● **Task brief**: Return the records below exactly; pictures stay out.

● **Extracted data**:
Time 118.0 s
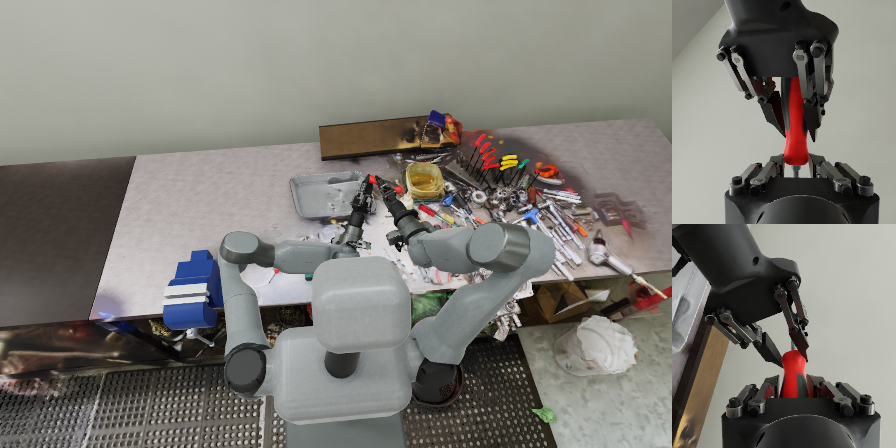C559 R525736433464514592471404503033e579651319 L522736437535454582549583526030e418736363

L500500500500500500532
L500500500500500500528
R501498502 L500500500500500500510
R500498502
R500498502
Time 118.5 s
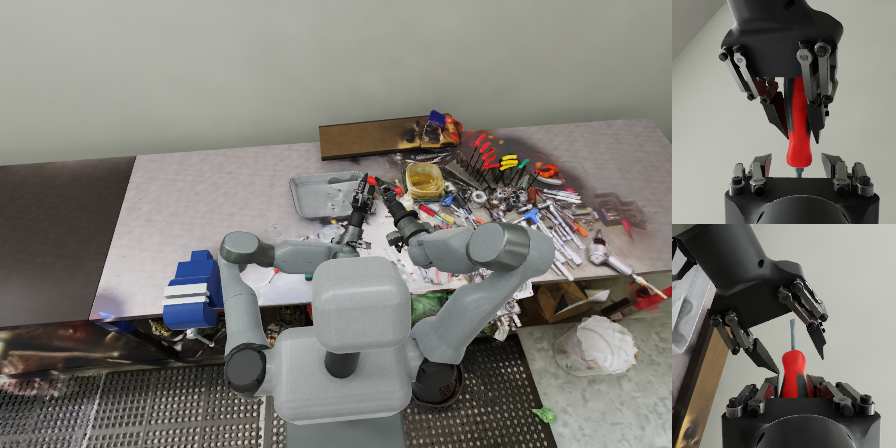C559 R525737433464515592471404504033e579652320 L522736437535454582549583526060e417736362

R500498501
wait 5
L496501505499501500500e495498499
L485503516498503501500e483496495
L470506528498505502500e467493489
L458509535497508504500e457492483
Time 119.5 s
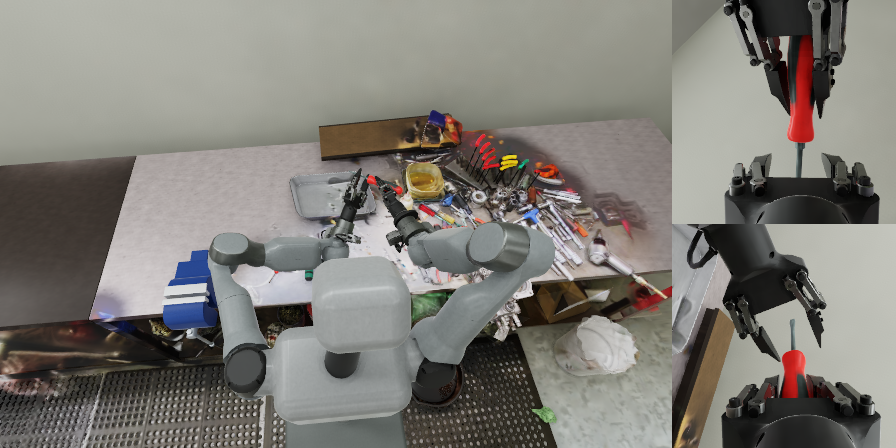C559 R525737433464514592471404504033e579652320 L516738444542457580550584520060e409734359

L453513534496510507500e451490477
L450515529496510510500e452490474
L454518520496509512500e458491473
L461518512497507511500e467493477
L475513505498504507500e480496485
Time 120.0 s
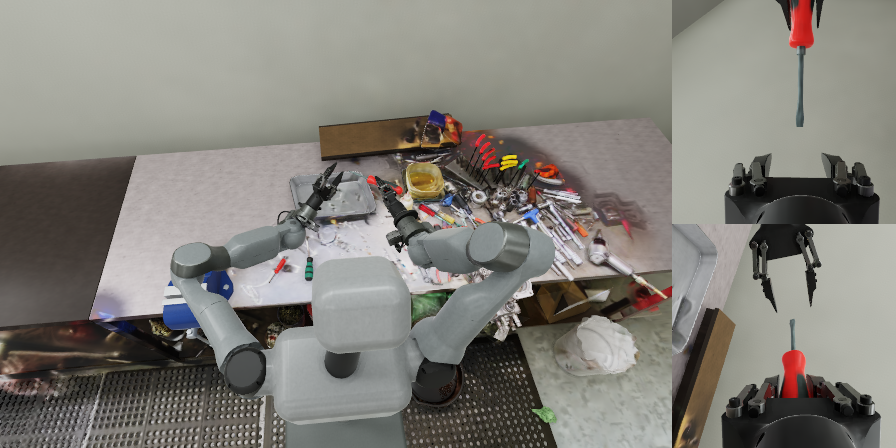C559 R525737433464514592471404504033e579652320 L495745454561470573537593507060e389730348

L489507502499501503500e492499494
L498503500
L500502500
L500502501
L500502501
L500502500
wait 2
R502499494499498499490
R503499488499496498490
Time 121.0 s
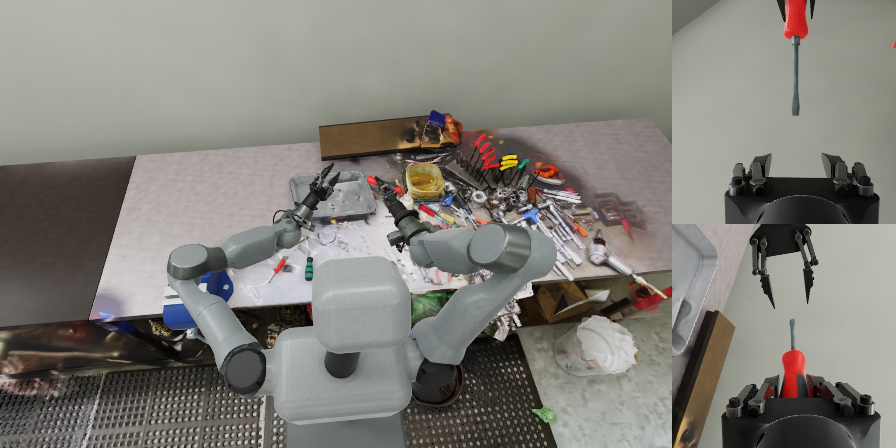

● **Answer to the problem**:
Time 118.0 s
C559 R525736433464514592471404503033e579651319 L522736437535454582549583526030e418736363

L500500500500500500532
L500500500500500500528
R501498502 L500500500500500500510
R500498502
R500498502
Time 118.5 s
C559 R525737433464515592471404504033e579652320 L522736437535454582549583526060e417736362

R500498501
wait 5
L496501505499501500500e495498499
L485503516498503501500e483496495
L470506528498505502500e467493489
L458509535497508504500e457492483
Time 119.5 s
C559 R525737433464514592471404504033e579652320 L516738444542457580550584520060e409734359

L453513534496510507500e451490477
L450515529496510510500e452490474
L454518520496509512500e458491473
L461518512497507511500e467493477
L475513505498504507500e480496485
Time 120.0 s
C559 R525737433464514592471404504033e579652320 L495745454561470573537593507060e389730348

L489507502499501503500e492499494
L498503500
L500502500
L500502501
L500502501
L500502500
wait 2
R502499494499498499490
R503499488499496498490
Time 121.0 s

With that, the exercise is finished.